I’ve been working on a project to be published in Modern Quilts Unlimited in late summer, so there have been no pictures of current sewing lately. However, that is now finished and I’m focusing on several other projects coming right up.

First, I’m going to be teaching a very un-modern quilt at Studio Stitch in Greensboro in May.

Sunbonnet Sue

Sunbonnet Sue Visits Quilt in a Day

This is an old, old Eleanor Burns version of Sunbonnet Sue but the pattern is still available.  It’s the easiest way I know to do perfect applique!  And it’s fun to add trinkets, like this fish bead hanging from Overall Sam’s fishing rod:

Also, I’ve signed up for Quiltfest.  Luckily, it’s in July when I’ll have some vacation time available again.  I’m going to be making a boxy tote with Carrie Licatovich and a star quilt with Renny Jaeger.  Then I’m signed up for “shibori resist with indigo dying”, taught by Debbir Maddy.  Which reminds me, I haven’t used the fabrics I made in my last dying class…  I always enjoy Quiltfest because it’s just the right size: There are well-known teachers, but not a crush of thousands of participants.  And of course there are sales at Tennessee Quilts, too!  Oops!

Finally, I’ve finished a donation quilt.  I’ve gotten far, far behind on my donation quilts, so those will be floating to the top of the to-do list soon.  Here’s the first one, finally quilted and bound:

donation quilt

The concentric squares are pieced; the other pieces are a print from Michael Miller

Do you have any fun quilt events coming up?

 

Another Fun Guild Program

This is part of my occasional series on guild programs, with the hope that it will help others who need to come up with program ideas.

Our modern guild has no money to hire speakers, so we are taking turns sharing our talents. One of our members recently volunteered to teach us block printing on fabric, and she furnished all the materials herself!

block printing quilt fabric

Suzanne brought a beautiful print she had made as an example

A few of us had done block printing in the past, but these blocks were much easier to carve. Apparently the block medium is now made of soft rubber rather than linoleum–a big improvement for the hands and wrists.

block printing

Some people carved abstract designs, using the whole block

Everyone got a square of rubber to carve. Some people carved a design on the square using the entire thing. Some carved an object and then cut out around the object so that it could be glued to a board backing for easier handling.

It was fun to see what everyone did.

 

Then we were given ink and encouraged to mix the colors, either to produce a variegated print or to produce a secondary color.

The prints were amazing and fun.

I didn’t get a picture of the block used for these fish, but they were very successful.

block printing fabricOur challenge for next month is to use the printed fabric in a project.  Can’t wait to see what everyone does!

Inspiration from Nature

One of my online friends, Chela, reminded me that nature is a great inspiration for quilts (as well as other art).  So here are some of my favorite nature pix.

I love plants and flowers of (almost) all kinds, so they are a frequent subject:

inspiration for quilts

Can you see the bee?

It’s a Jack-in-the-Pulpit right beside my back steps!

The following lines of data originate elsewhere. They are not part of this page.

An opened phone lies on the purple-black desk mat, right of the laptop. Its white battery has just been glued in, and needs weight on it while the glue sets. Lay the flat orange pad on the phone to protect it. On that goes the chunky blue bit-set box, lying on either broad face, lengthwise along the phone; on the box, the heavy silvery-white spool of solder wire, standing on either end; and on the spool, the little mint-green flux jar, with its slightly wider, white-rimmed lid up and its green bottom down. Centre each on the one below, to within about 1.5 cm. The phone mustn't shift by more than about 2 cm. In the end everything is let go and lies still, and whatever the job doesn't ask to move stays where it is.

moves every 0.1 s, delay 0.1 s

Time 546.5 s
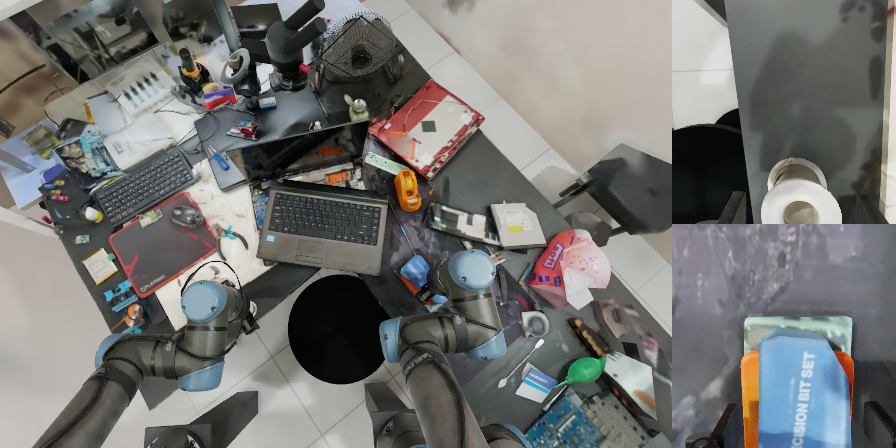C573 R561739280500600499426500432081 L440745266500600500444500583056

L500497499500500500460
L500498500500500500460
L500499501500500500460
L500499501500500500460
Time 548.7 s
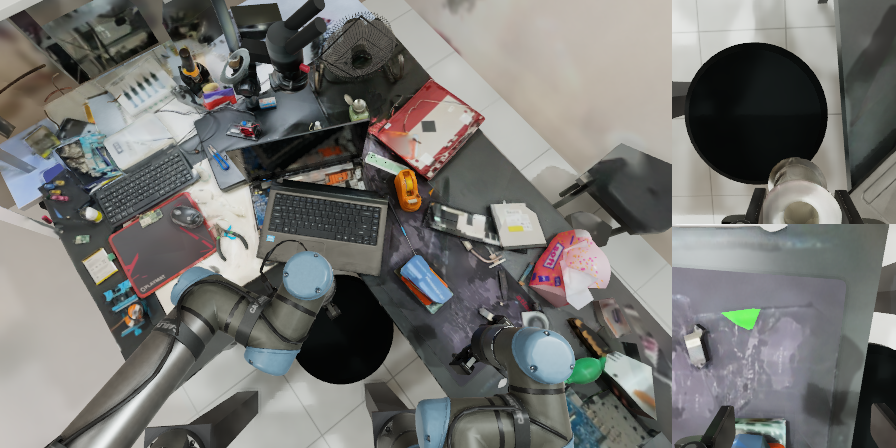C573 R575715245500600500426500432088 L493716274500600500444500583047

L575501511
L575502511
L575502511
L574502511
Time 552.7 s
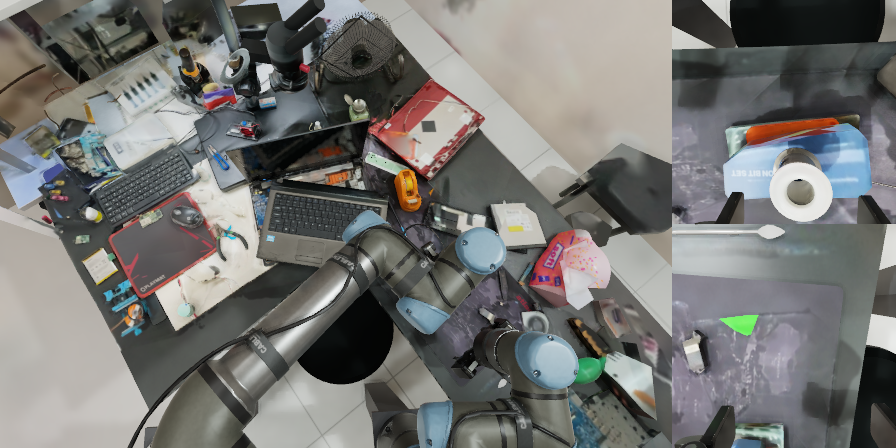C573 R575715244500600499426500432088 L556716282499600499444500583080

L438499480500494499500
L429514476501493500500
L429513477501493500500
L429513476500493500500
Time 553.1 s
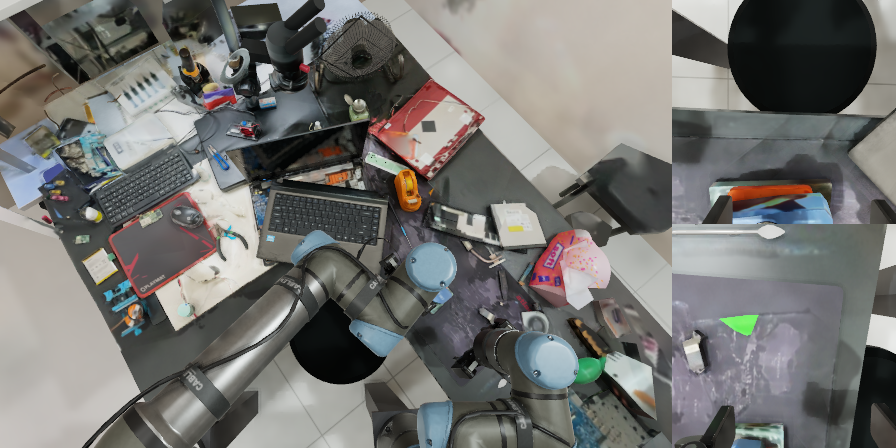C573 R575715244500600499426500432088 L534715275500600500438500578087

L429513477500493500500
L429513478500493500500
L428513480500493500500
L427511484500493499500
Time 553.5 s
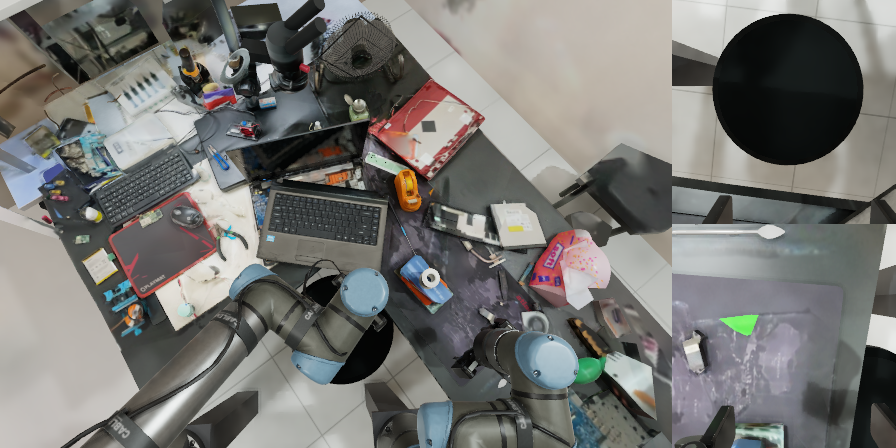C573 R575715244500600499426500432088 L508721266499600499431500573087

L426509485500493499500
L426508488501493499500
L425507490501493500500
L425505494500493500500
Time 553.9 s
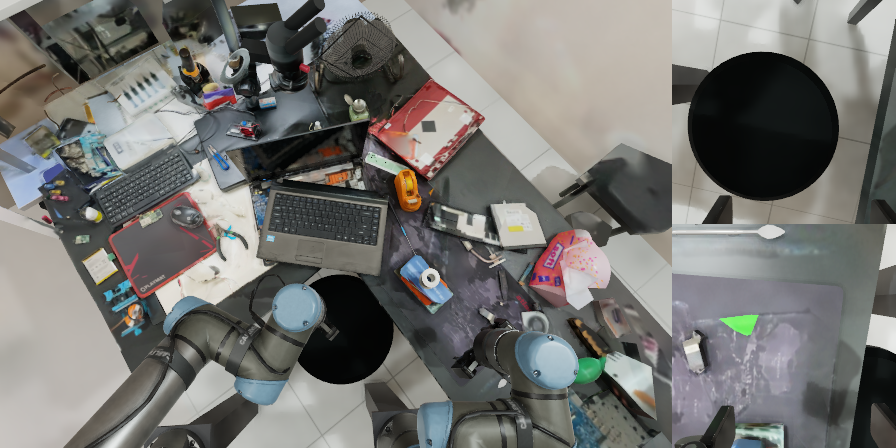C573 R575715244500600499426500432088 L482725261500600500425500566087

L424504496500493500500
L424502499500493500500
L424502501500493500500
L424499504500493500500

Kenilworth Ivy is a favorite, and I like the pattern against the rock wall

The forest floor on one of our hikes

Any nature picture is improved by adding a grandchild!

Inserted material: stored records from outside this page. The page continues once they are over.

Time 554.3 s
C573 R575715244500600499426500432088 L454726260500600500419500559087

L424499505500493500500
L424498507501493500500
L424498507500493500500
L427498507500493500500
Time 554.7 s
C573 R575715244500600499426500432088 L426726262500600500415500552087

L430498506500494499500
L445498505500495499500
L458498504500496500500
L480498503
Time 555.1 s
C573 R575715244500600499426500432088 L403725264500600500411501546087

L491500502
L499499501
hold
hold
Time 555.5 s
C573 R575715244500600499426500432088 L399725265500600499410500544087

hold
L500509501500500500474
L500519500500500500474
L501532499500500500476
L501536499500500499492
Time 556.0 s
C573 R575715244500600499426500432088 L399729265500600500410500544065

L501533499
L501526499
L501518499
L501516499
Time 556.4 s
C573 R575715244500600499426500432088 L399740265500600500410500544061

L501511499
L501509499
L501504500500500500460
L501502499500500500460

Like most folks, I take pictures when we travel, some for the colors, some for the general scenery.

The colors are monochromatic, indicating how this little guy survives in the Canadian Rockies (when he isn’t begging from tourists)

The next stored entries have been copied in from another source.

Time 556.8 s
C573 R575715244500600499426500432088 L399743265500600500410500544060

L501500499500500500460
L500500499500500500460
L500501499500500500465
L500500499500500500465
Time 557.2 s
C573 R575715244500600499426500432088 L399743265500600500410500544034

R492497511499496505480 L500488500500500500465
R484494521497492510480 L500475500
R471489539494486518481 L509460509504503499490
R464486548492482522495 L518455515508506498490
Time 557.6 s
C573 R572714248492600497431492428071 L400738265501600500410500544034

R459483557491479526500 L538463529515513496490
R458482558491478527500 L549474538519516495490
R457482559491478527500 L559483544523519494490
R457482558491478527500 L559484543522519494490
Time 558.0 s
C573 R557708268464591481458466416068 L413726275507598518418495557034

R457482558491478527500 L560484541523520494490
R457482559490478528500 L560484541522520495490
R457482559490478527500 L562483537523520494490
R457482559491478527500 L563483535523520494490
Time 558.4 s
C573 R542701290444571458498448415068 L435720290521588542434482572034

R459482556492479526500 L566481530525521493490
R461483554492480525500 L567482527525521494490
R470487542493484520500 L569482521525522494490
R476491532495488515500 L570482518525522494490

One of these days I’ll use this picture, made on the Blue Ridge Parkway, as inspiration for a landscape quilt

The colors in New Mexico are always fascinating, and the sky so big

The one thing I don’t do, and don’t intend to do, is print my photos on fabric and put them in quilts that way.  I use them for shapes, colors, arrangement of forms…but for the purpose of interpretation, not direct copies.

How do you use your photos in your quilts?